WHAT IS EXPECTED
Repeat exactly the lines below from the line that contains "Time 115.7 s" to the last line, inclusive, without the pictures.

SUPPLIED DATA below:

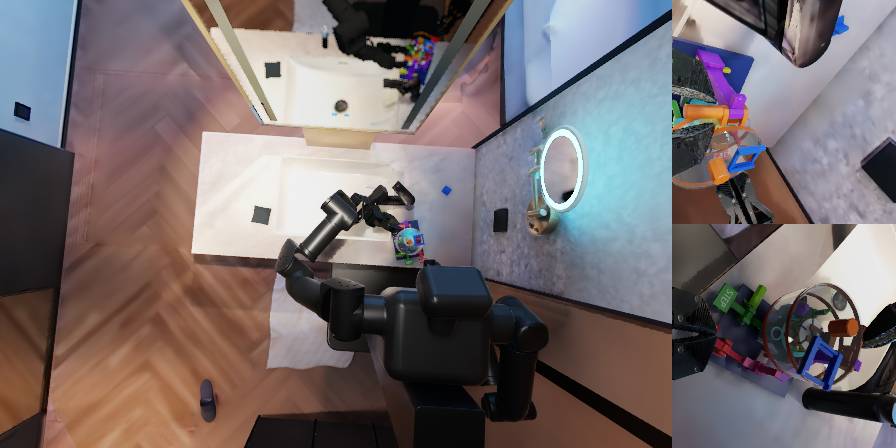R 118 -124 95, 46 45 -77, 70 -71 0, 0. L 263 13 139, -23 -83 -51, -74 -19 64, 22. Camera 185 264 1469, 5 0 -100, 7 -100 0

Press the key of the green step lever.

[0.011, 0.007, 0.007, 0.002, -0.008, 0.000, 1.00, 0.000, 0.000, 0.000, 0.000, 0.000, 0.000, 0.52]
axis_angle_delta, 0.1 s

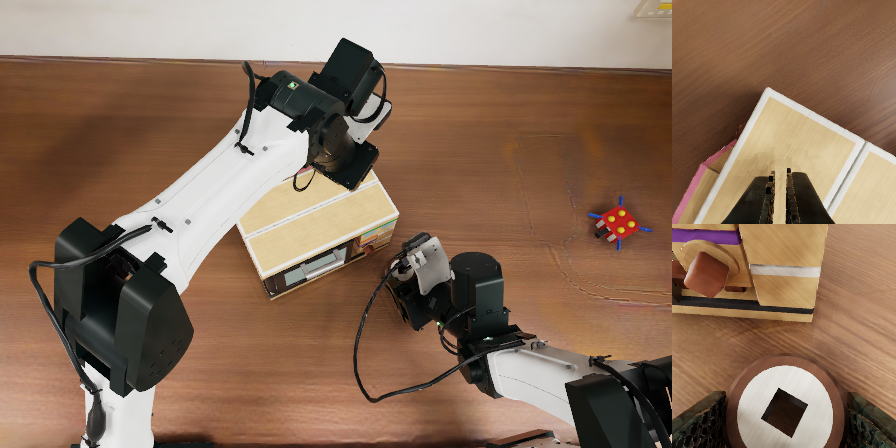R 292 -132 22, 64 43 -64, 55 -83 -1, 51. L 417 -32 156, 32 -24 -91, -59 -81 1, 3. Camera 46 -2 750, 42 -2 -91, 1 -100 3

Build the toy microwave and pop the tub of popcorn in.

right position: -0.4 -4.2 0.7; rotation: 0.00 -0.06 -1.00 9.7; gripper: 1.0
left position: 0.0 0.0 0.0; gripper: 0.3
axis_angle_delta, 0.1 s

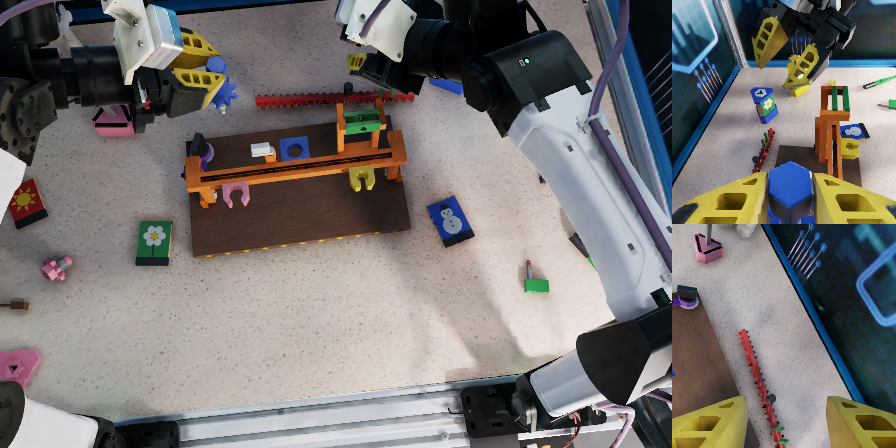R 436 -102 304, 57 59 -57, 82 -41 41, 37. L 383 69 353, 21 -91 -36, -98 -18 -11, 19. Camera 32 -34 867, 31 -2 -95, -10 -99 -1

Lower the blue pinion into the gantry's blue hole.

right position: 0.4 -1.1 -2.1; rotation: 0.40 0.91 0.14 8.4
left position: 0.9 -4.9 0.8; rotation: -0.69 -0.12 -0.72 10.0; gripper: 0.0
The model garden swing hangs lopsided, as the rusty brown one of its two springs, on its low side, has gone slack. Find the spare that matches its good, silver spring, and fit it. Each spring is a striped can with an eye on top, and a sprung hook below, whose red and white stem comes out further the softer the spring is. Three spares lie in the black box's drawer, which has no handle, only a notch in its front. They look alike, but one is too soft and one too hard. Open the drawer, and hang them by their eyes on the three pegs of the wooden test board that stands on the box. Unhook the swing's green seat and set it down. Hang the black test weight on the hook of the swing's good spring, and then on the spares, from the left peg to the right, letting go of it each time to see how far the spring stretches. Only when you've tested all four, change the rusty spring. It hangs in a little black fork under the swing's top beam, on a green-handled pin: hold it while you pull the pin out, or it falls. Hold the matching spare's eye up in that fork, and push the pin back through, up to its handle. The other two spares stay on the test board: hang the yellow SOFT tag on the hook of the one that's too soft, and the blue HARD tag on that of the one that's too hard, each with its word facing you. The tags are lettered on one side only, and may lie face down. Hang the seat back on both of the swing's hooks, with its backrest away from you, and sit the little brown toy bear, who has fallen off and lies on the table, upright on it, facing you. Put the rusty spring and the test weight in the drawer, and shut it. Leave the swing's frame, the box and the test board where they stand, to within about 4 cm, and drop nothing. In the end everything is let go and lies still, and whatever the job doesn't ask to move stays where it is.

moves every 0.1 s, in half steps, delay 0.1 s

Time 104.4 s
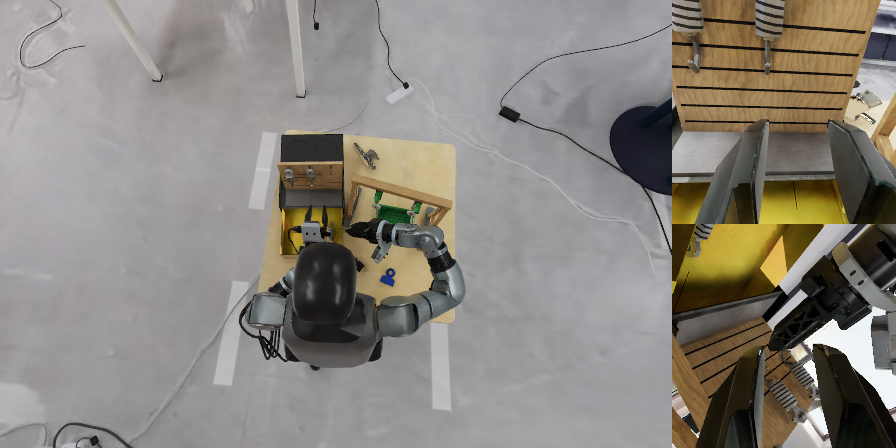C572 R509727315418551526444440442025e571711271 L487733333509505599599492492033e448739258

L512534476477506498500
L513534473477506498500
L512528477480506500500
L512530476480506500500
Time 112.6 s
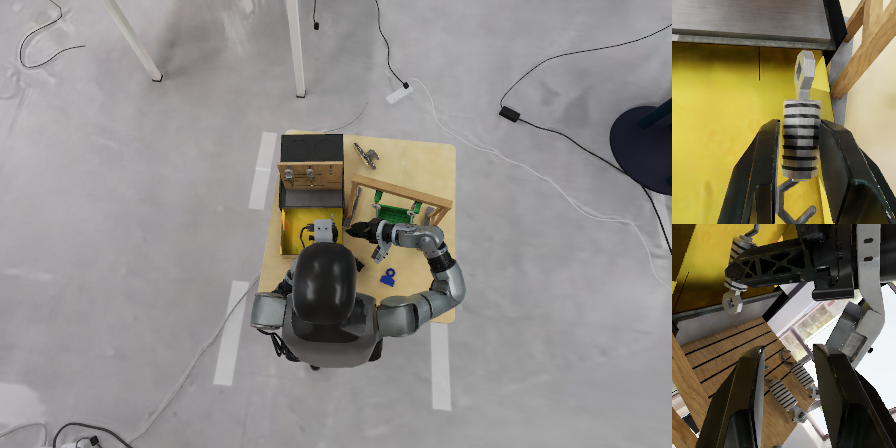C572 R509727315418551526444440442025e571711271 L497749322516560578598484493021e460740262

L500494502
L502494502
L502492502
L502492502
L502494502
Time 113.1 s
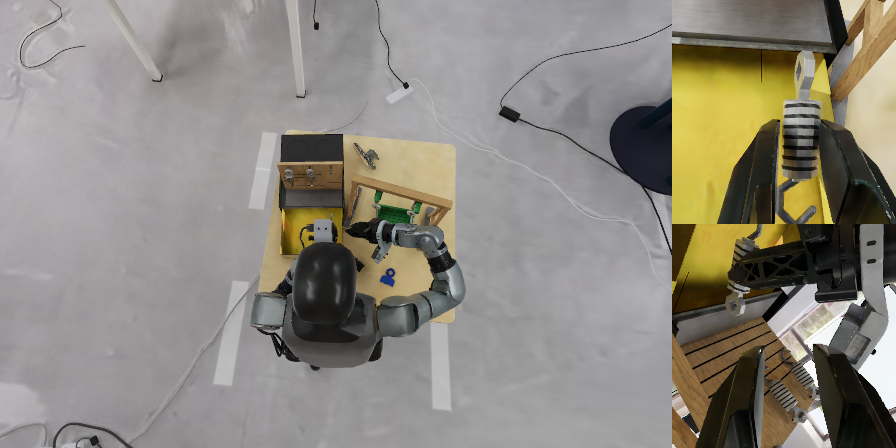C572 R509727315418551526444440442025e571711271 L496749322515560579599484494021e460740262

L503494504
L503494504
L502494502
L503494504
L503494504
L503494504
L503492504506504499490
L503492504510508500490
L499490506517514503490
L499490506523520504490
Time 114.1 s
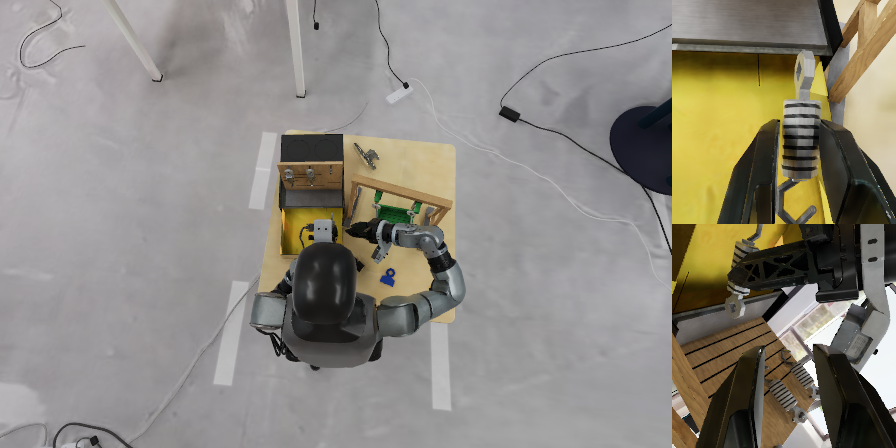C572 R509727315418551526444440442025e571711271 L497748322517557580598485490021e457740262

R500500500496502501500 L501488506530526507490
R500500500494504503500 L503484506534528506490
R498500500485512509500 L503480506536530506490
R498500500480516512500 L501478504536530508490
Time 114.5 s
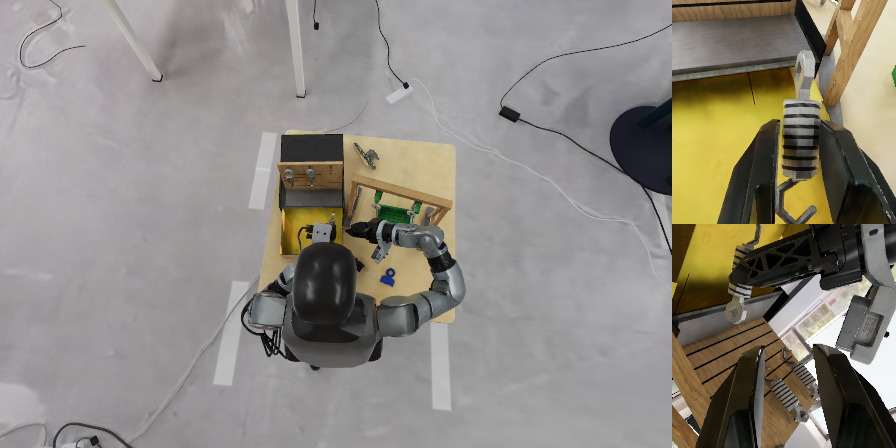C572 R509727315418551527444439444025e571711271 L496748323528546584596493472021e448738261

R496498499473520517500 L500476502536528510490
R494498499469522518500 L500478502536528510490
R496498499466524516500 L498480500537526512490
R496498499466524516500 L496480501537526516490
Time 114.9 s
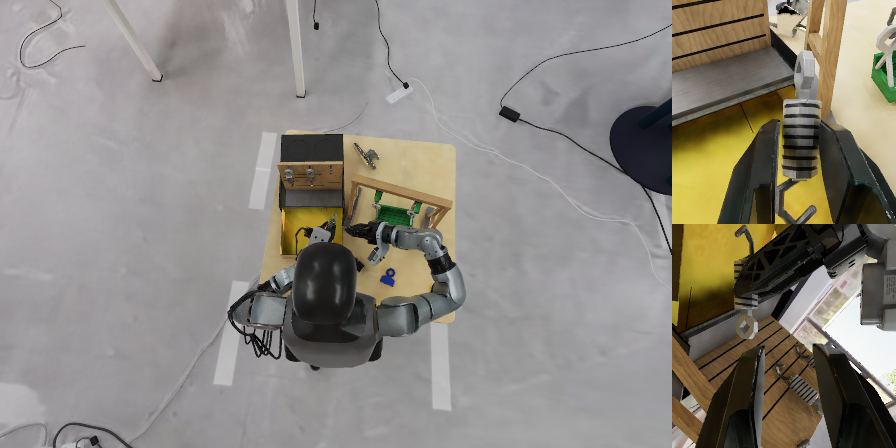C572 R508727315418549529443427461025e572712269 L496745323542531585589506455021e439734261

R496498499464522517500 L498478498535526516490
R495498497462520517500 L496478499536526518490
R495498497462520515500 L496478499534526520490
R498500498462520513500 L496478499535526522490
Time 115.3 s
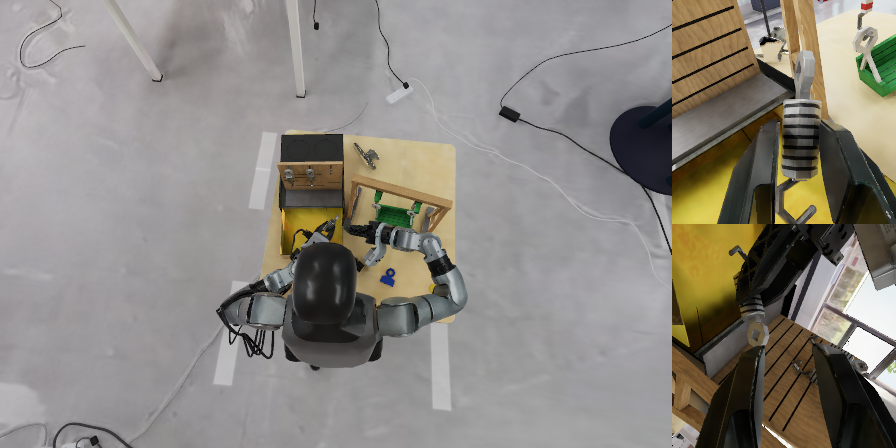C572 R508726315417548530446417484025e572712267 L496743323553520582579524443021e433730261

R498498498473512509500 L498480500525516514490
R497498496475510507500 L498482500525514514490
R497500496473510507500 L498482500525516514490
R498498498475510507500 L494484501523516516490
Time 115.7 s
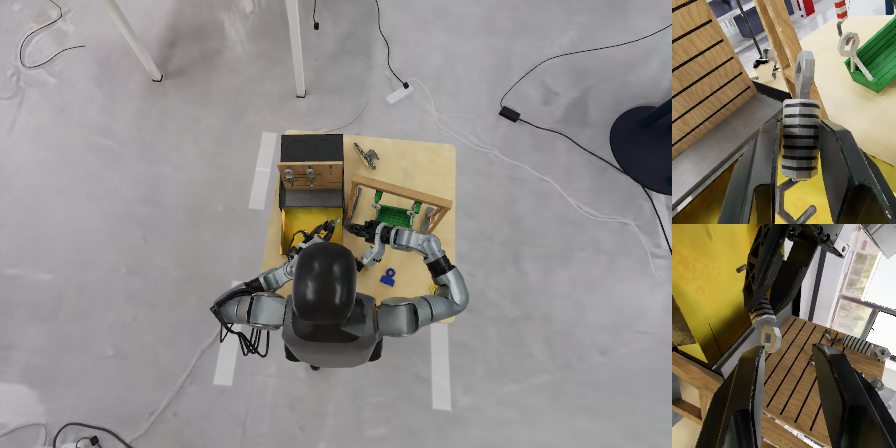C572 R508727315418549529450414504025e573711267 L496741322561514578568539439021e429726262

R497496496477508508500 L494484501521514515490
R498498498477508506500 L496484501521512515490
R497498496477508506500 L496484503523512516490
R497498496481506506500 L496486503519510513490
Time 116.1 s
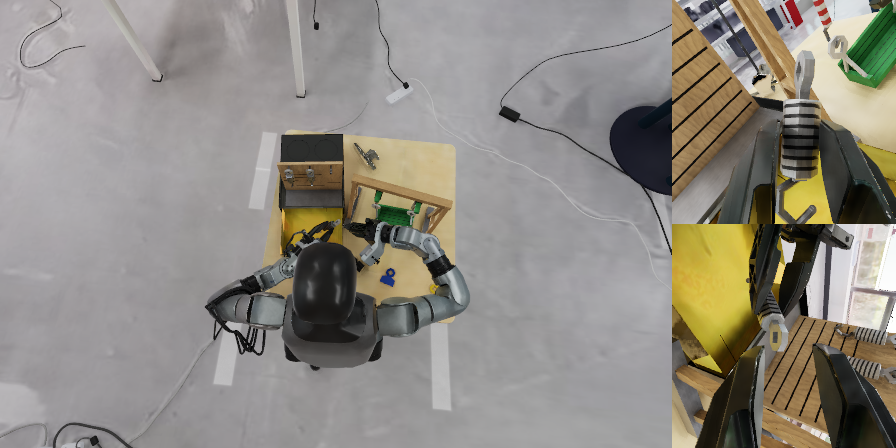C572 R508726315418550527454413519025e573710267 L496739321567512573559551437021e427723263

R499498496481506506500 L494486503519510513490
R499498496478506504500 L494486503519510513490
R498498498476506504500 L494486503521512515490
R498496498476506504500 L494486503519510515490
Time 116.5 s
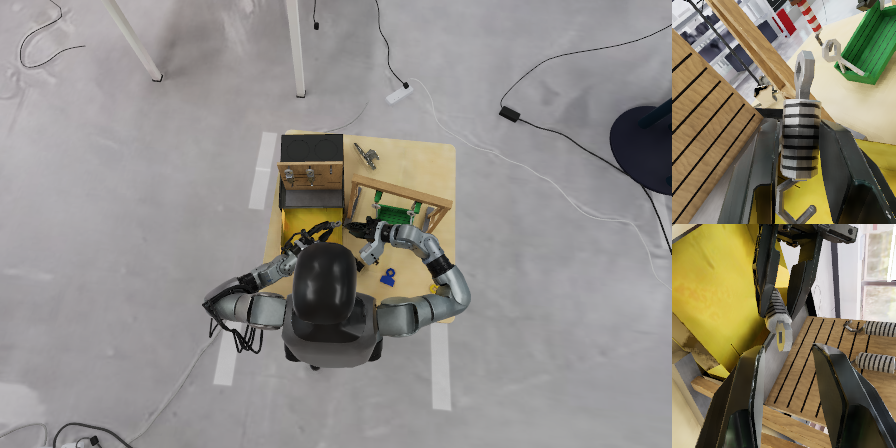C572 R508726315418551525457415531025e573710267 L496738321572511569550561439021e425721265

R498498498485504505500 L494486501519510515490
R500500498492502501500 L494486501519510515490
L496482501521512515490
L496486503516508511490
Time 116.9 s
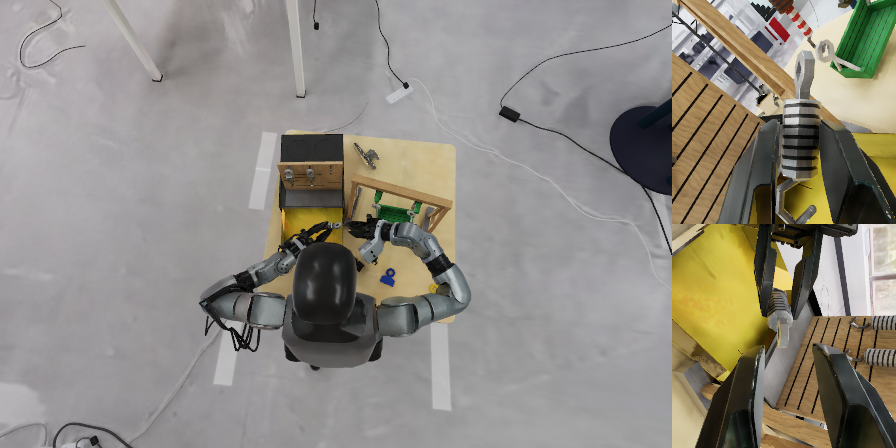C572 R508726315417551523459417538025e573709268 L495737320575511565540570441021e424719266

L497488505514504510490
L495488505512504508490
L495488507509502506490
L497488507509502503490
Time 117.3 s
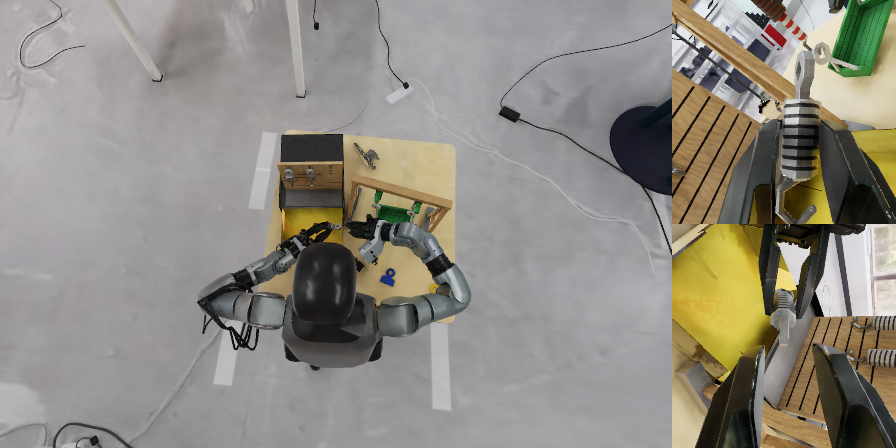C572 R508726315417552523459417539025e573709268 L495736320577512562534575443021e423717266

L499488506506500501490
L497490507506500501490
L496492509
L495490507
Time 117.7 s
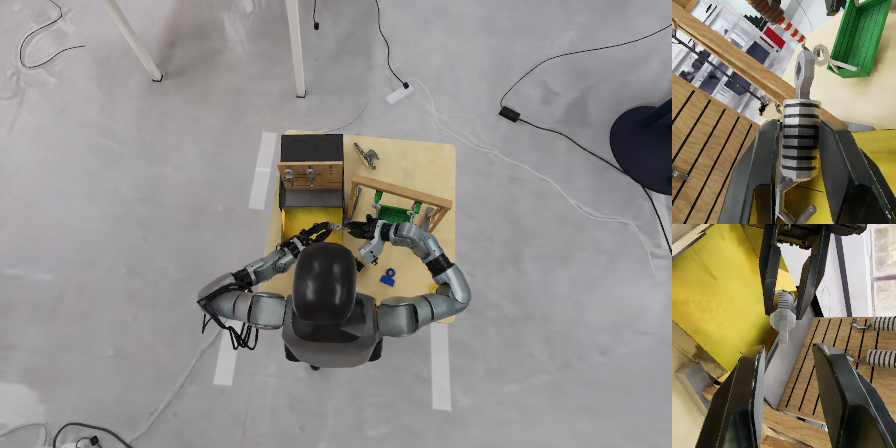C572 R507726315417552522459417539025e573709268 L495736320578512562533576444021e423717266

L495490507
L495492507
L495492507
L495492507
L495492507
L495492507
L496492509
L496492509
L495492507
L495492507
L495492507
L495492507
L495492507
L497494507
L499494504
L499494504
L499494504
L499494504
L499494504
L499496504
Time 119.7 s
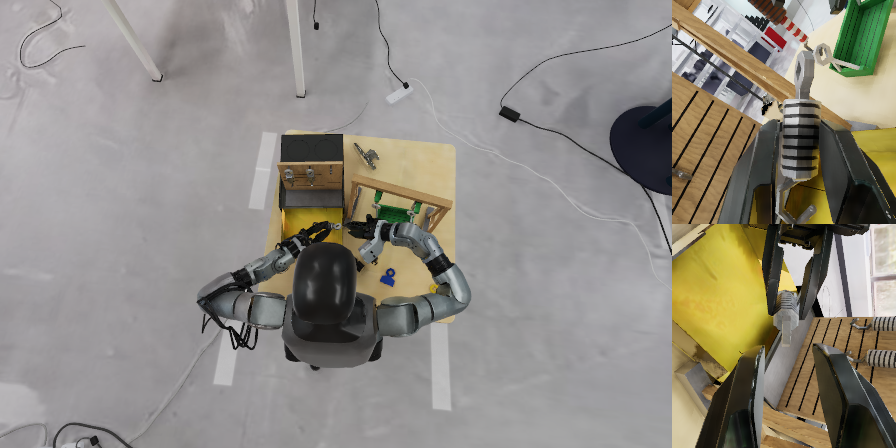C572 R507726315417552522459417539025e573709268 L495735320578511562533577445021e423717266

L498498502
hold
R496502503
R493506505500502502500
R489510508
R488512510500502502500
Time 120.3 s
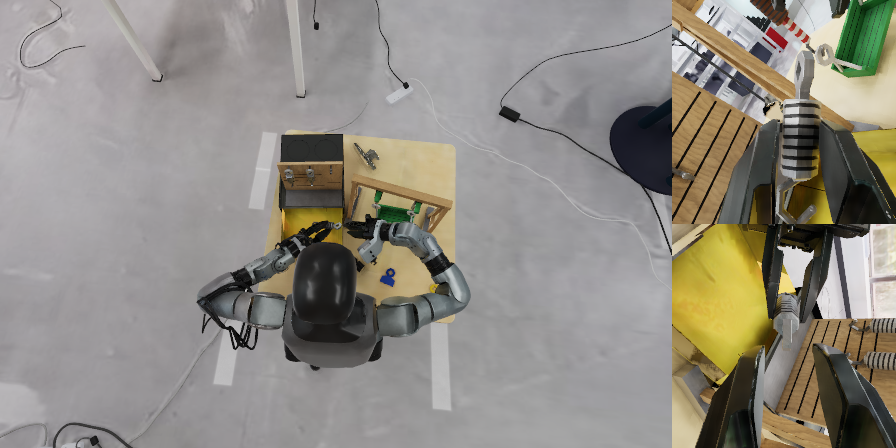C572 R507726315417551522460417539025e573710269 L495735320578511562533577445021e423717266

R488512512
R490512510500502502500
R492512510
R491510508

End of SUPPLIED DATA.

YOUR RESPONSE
Time 115.7 s
C572 R508727315418549529450414504025e573711267 L496741322561514578568539439021e429726262

R497496496477508508500 L494484501521514515490
R498498498477508506500 L496484501521512515490
R497498496477508506500 L496484503523512516490
R497498496481506506500 L496486503519510513490
Time 116.1 s
C572 R508726315418550527454413519025e573710267 L496739321567512573559551437021e427723263

R499498496481506506500 L494486503519510513490
R499498496478506504500 L494486503519510513490
R498498498476506504500 L494486503521512515490
R498496498476506504500 L494486503519510515490
Time 116.5 s
C572 R508726315418551525457415531025e573710267 L496738321572511569550561439021e425721265

R498498498485504505500 L494486501519510515490
R500500498492502501500 L494486501519510515490
L496482501521512515490
L496486503516508511490
Time 116.9 s
C572 R508726315417551523459417538025e573709268 L495737320575511565540570441021e424719266

L497488505514504510490
L495488505512504508490
L495488507509502506490
L497488507509502503490
Time 117.3 s
C572 R508726315417552523459417539025e573709268 L495736320577512562534575443021e423717266

L499488506506500501490
L497490507506500501490
L496492509
L495490507
Time 117.7 s
C572 R507726315417552522459417539025e573709268 L495736320578512562533576444021e423717266

L495490507
L495492507
L495492507
L495492507
L495492507
L495492507
L496492509
L496492509
L495492507
L495492507
L495492507
L495492507
L495492507
L497494507
L499494504
L499494504
L499494504
L499494504
L499494504
L499496504
Time 119.7 s
C572 R507726315417552522459417539025e573709268 L495735320578511562533577445021e423717266

L498498502
hold
R496502503
R493506505500502502500
R489510508
R488512510500502502500
Time 120.3 s
C572 R507726315417551522460417539025e573710269 L495735320578511562533577445021e423717266

R488512512
R490512510500502502500
R492512510
R491510508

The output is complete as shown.